In a large, heavy-bottomed pot, pour in the olive oil and place it over medium heat. Once heated, add the Italian sausage. Cook for approximately 5-7 minutes, using a wooden spoon to break up the sausage into bite-sized pieces. Ensure the meat is browned evenly.
Once the sausage is cooked through, add the diced onion, carrots, and celery to the pot. Sauté these vegetables for another 5-7 minutes until they are tender and the onion is translucent.
Incorporate the minced garlic into the mixture and sauté for an additional minute, just until you can smell its aromatic warmth.
Pour the chicken broth into the pot along with the undrained diced tomatoes, dried basil, and dried oregano. Season the mixture with salt and freshly ground black pepper, and bring the soup to a gentle simmer.

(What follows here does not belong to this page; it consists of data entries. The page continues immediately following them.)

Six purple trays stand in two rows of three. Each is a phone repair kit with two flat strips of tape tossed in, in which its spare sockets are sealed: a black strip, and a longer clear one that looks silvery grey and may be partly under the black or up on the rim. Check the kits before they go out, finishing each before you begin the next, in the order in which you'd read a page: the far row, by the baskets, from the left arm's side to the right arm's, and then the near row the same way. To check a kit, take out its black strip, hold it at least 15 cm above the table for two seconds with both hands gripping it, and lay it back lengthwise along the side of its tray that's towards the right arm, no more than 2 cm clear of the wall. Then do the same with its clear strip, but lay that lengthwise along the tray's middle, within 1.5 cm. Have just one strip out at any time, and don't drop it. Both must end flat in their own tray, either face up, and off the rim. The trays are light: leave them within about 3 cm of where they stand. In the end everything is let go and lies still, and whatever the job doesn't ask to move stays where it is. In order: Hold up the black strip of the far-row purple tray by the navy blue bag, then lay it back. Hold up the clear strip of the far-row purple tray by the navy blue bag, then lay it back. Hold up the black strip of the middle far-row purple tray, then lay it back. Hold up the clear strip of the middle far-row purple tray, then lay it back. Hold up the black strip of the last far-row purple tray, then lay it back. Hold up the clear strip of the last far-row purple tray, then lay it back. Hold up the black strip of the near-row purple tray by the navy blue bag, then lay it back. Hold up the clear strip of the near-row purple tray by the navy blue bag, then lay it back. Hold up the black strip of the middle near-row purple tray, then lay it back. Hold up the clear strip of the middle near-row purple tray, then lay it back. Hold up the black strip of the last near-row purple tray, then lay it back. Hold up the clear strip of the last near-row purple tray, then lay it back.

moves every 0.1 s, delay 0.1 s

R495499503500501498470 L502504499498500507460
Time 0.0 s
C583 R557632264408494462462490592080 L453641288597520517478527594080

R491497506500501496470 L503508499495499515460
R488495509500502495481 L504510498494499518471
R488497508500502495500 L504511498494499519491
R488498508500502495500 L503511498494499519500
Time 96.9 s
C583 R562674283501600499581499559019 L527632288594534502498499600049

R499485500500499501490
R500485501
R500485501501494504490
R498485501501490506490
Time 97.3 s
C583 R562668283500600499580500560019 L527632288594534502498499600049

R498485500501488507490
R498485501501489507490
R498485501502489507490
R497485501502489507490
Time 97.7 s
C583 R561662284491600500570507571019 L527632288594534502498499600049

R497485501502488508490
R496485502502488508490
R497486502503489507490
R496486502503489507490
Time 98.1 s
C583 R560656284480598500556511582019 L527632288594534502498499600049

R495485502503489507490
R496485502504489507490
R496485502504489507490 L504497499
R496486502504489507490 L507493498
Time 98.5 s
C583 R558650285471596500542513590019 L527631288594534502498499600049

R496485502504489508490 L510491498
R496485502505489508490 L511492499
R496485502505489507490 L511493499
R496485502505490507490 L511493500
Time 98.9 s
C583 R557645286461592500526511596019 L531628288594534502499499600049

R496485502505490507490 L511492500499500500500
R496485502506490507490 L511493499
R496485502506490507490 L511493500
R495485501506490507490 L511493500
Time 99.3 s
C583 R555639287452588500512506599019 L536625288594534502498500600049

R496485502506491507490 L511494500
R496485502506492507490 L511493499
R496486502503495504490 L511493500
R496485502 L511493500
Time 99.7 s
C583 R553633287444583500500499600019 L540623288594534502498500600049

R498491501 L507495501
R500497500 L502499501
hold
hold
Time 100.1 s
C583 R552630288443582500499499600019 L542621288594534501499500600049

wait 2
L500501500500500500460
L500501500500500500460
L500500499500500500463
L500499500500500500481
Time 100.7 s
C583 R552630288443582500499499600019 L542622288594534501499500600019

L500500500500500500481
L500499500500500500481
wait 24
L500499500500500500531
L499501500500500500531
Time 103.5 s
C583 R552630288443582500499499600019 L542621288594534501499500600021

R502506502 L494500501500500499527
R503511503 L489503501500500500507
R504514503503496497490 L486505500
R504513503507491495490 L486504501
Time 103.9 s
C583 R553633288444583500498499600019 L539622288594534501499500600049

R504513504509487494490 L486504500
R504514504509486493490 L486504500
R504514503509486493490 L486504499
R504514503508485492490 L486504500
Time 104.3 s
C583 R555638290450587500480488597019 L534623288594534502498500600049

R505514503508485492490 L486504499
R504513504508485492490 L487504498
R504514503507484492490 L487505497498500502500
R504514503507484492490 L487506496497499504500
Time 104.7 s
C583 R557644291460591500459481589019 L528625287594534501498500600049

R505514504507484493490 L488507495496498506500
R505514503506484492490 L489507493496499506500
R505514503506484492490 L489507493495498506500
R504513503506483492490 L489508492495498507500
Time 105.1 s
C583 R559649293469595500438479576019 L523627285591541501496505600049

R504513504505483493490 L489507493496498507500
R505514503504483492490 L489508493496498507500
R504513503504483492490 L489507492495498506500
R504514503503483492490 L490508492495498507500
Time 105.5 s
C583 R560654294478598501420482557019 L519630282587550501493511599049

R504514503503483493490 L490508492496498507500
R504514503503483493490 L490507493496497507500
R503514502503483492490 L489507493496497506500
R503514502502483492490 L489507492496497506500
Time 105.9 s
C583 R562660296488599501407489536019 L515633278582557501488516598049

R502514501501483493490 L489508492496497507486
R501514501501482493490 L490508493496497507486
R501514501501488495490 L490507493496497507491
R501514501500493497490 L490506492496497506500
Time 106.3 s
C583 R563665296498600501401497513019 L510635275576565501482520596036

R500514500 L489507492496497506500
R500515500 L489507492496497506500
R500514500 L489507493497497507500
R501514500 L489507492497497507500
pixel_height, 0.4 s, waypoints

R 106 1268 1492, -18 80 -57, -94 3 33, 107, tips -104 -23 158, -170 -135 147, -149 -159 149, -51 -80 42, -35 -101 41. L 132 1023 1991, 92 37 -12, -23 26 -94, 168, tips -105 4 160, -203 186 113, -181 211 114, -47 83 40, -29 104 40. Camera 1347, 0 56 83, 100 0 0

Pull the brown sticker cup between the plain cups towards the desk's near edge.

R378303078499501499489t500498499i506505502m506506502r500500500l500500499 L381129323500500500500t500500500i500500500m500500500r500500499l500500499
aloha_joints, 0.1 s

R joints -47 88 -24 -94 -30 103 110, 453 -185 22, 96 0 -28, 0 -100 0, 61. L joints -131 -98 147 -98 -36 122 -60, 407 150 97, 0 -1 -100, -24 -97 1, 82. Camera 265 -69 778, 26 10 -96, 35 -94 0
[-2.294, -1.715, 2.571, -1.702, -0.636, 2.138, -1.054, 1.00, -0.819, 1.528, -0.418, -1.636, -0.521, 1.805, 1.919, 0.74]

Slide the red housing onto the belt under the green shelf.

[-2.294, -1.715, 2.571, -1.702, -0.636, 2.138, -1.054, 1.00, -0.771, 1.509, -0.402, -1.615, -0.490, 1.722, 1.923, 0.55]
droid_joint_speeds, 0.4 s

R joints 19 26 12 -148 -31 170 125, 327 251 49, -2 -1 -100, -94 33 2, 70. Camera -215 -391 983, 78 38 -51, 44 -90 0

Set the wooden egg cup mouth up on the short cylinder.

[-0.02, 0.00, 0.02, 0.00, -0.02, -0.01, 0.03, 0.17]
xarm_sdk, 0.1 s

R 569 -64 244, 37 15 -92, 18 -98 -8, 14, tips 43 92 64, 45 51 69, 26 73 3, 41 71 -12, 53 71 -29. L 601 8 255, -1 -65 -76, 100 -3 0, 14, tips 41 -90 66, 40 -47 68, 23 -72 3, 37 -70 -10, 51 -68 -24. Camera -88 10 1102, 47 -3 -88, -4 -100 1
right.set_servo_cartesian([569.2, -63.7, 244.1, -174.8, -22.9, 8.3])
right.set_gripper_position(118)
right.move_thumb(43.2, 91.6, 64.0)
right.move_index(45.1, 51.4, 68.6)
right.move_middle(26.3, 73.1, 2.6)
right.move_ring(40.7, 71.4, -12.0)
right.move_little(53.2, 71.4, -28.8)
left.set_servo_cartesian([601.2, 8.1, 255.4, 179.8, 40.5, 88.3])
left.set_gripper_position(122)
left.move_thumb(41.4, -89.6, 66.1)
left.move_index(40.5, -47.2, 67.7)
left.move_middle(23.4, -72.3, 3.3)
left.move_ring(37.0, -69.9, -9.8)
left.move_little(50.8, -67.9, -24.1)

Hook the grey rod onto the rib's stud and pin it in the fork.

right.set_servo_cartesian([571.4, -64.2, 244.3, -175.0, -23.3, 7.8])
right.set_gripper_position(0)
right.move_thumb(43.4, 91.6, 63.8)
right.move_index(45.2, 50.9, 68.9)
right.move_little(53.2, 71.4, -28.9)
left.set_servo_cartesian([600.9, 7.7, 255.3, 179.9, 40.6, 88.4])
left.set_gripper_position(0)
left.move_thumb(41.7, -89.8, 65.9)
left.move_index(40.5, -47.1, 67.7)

Allow the soup to simmer for about 10 minutes. This not only infuses the flavors but also helps the vegetables soften further.
Add the tortellini to the pot and cook according to package instructions, which should take around 3-5 minutes until they are tender.
In the final minute of cooking, stir in the fresh spinach, gently folding it into the soup until it wilts and brightens the dish.
Taste the soup and adjust the seasoning with more salt or pepper if needed.
Notes
Ladle the soup into deep bowls and top with grated Parmesan cheese and fresh spinach leaves. Serve with crusty bread.